Gestern habe ich auf Facebook einige fröhliche, naive Tiere aus der Gesellschaft des heiligen Antonius von Ägypten veröffentlicht, die auf einem Altarbild von 1418
aus der Galleria Nazionale dell’Umbria in Perugia zu sehen sind. Kleine, schwarze, stachelige Tiere mit großen Augen und feuerrotem Mund. Mein israelisch-russischer Stammleser, Martin Lemke, teilte den Post mit dem Kommentar: „Когда утром вышел на прогулку в Хайфе“ – „Als ich morgens in Haifa spazieren ging.“
Am Ende der Serie habe ich auch das komplette Altarbild veröffentlicht. Da die Komposition des Altares ziemlich komplex ist, habt ihr in den Kommentaren gefragt, wie sich die verschiedenen Elemente zusammensetzen, wie die ikonografischen Details miteinander sprechen, wie sich die Komposition entwickelt und wie man ein solches Altarbild „liest“.
So funktioniert es, mehr oder weniger, wie folgt.
Der Altar besteht aus zwei Teilen: einem oberen Triptychon und einer unteren Predella. Wie der Name schon sagt, besteht das Triptychon aus drei Tafeln. Hier im Norden sind wir es gewohnt, dass ein Triptychon auch ein Flügelaltar ist, bei dem die beiden äußeren Bildtafeln auf die mittlere zugeklappt werden können. Aber dies ist eine spätere Entwicklung der flämischen Tradition in der Spätmittelalterzeit.
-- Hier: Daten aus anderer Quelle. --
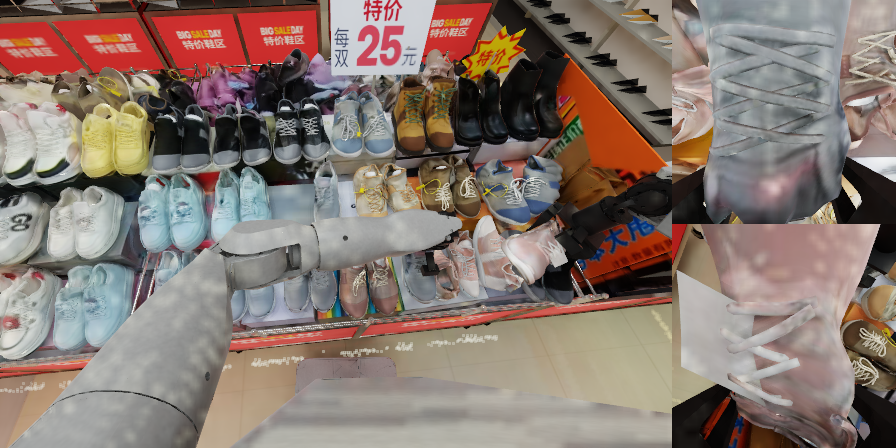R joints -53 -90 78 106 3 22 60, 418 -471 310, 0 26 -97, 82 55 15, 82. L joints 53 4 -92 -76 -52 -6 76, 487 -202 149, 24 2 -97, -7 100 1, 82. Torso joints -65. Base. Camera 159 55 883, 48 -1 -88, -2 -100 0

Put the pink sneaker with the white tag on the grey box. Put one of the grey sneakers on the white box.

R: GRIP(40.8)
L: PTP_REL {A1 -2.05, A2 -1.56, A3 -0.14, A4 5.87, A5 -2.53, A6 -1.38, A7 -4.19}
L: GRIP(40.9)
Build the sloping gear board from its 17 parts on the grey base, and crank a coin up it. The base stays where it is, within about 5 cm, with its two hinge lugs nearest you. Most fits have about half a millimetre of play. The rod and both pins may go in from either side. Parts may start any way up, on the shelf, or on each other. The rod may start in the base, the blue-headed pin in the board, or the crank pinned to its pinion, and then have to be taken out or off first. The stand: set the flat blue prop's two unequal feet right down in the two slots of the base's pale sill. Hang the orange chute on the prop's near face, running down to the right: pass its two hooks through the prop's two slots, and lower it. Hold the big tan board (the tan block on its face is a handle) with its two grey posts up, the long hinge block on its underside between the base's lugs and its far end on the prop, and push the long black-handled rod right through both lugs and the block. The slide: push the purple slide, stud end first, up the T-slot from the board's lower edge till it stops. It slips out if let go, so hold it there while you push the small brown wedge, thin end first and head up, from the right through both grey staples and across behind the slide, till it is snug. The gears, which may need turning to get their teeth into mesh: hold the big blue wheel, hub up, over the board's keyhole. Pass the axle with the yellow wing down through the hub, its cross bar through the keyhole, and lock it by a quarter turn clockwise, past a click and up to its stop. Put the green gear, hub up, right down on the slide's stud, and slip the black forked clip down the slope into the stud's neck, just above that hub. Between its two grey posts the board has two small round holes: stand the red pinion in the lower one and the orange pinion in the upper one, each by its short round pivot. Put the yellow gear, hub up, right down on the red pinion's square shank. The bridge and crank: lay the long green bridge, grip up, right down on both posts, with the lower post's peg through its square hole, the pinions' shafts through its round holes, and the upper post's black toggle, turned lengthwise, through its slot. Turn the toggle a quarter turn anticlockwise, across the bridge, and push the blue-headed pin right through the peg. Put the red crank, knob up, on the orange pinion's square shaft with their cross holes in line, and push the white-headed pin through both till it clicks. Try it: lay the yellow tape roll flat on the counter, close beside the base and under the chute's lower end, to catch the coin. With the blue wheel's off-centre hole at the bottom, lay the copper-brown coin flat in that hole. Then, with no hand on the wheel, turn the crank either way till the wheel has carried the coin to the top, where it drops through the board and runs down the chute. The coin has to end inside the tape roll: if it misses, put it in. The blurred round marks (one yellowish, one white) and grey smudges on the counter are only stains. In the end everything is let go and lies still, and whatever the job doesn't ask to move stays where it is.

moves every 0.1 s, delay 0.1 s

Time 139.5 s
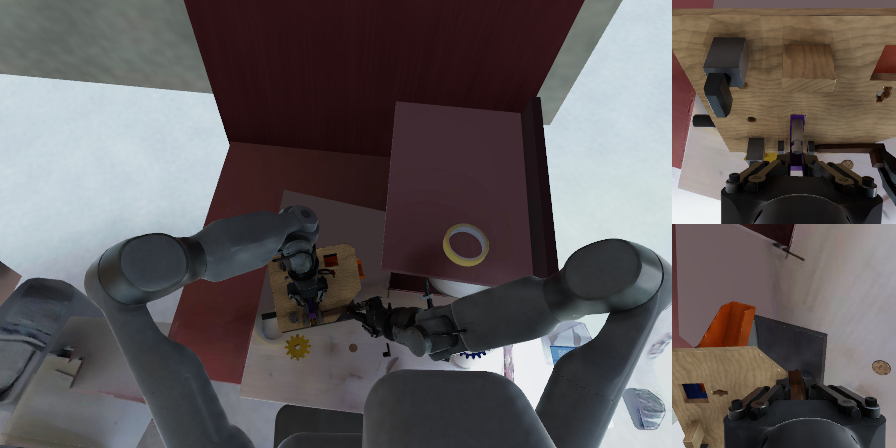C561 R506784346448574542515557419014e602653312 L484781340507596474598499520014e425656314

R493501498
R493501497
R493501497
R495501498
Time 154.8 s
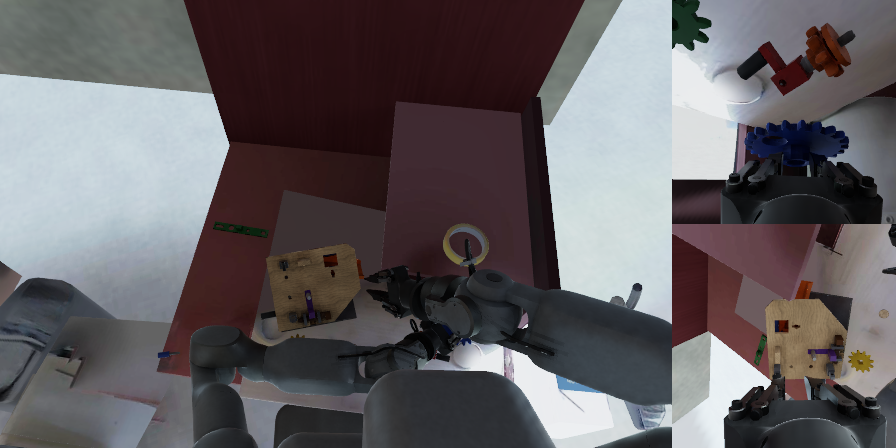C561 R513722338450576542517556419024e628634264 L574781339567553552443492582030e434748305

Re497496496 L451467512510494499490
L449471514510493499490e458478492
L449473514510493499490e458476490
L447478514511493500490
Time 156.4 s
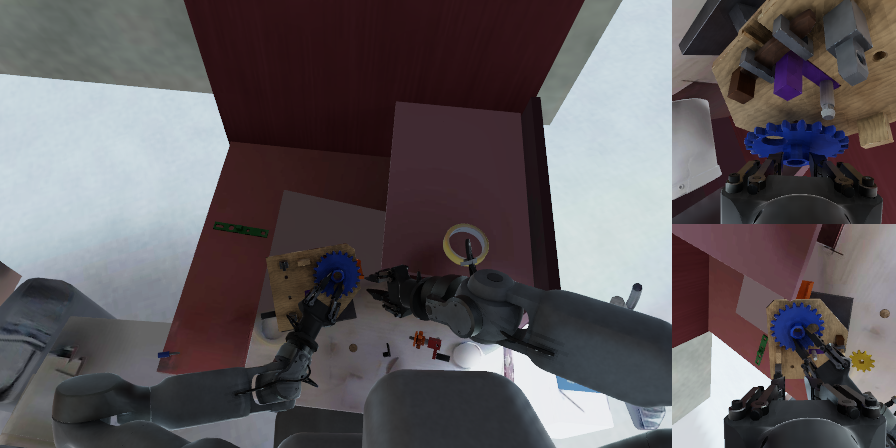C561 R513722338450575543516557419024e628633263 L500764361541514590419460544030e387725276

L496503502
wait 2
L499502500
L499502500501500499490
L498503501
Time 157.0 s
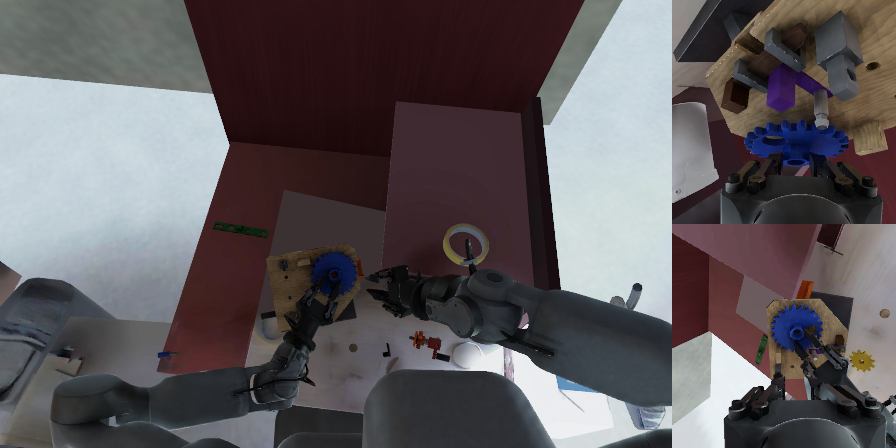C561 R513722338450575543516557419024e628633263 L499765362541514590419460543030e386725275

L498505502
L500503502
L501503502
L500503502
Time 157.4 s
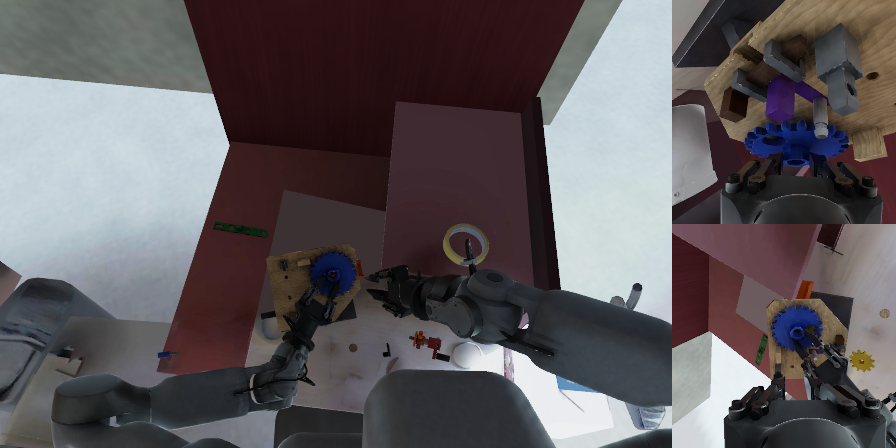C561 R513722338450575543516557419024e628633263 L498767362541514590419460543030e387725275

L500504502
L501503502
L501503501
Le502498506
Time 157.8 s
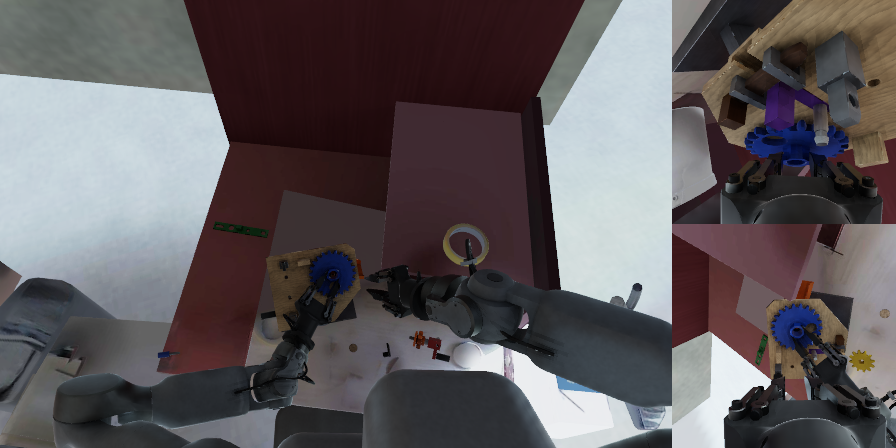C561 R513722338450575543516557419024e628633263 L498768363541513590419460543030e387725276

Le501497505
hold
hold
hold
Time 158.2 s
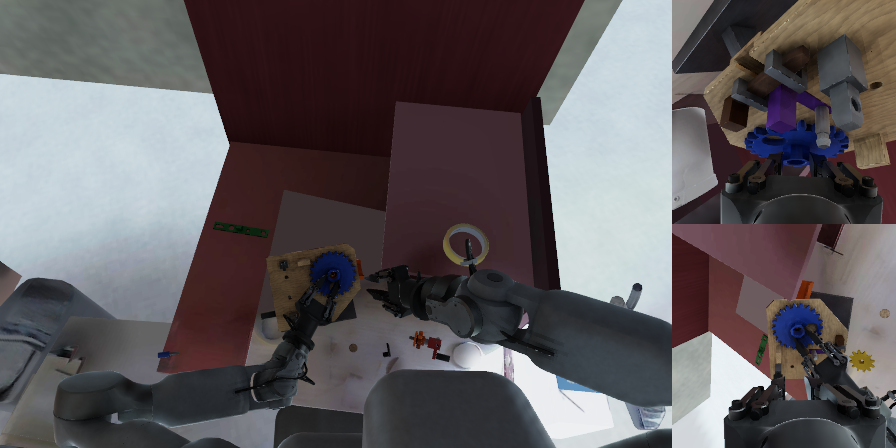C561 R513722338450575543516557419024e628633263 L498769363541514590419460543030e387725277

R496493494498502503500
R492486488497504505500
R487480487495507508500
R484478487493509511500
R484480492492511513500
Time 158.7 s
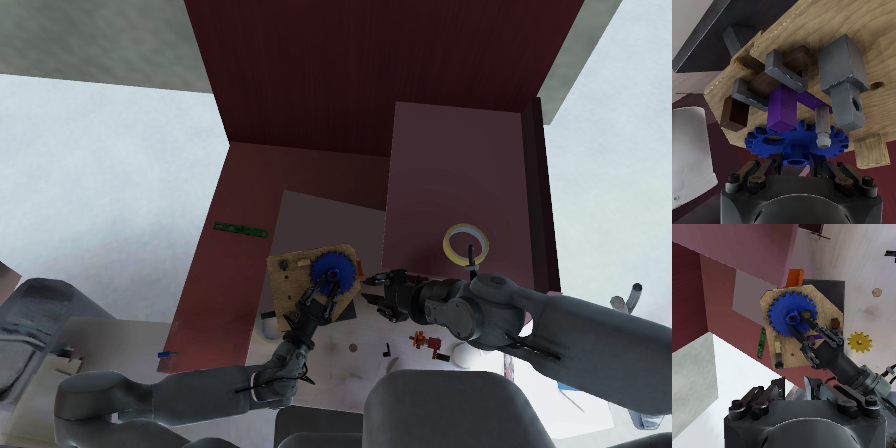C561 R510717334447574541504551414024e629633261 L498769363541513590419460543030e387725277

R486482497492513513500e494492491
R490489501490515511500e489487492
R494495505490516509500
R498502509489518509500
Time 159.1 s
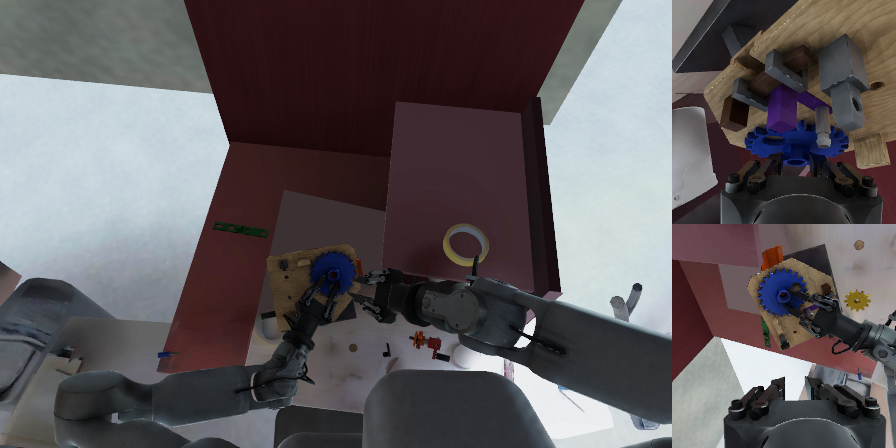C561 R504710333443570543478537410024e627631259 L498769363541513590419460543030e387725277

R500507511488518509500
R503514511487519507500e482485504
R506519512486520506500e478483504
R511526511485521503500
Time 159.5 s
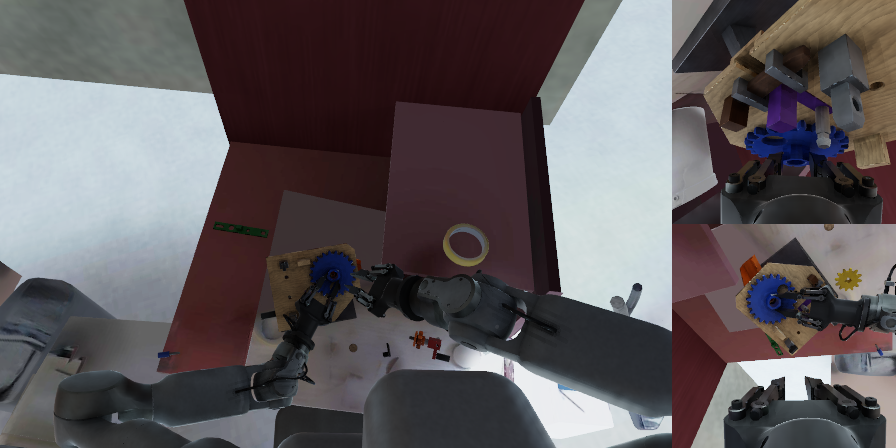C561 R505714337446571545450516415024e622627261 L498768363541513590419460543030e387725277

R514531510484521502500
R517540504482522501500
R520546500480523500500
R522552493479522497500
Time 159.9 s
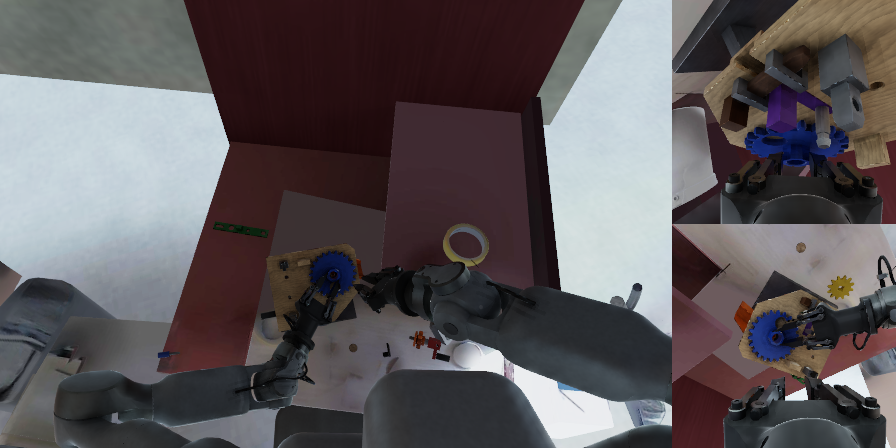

Die allerersten italienischen Triptychen und Polyptychen wurden von den Ikonenserien von Byzantium aus der Paläologenzeit inspiriert, dem elegantesten und trendsetzenden Kunstzentrum des 14. und 15. Jahrhunderts. Auch die Italiener wollten ihre wichtigsten lokalen Heiligen nebeneinander anordnen, so wie es die Byzantiner in ihren Ikonostasen taten, und diese Ikonen wuchsen dann in Lebensgröße und fügten sich zu einer einzigen dreiteiligen oder mehrteiligen Tafel zusammen. Jede Tafel stellte einen Heiligen dar, genauso wie die byzantinischen Ikonen. Später begannen die italienischen Künstler, die Tafel als ein einheitliches Raumkonzept zu begreifen, wobei die früher getrennten Figuren miteinander interagierten und sich zu einer Gruppe versammelten, meist um die zentrale Figur, meist die Madonna. Dieser Typ wird später als Sacra Conversazione bekannt. In unserem Altarbild von 1418 sehen wir noch drei Heilige, die in verschiedenen Welten dargestellt sind. Auf der linken Tafel gibt es sogar noch mehr, aber lassen wir uns nicht zu sehr vorauseilen.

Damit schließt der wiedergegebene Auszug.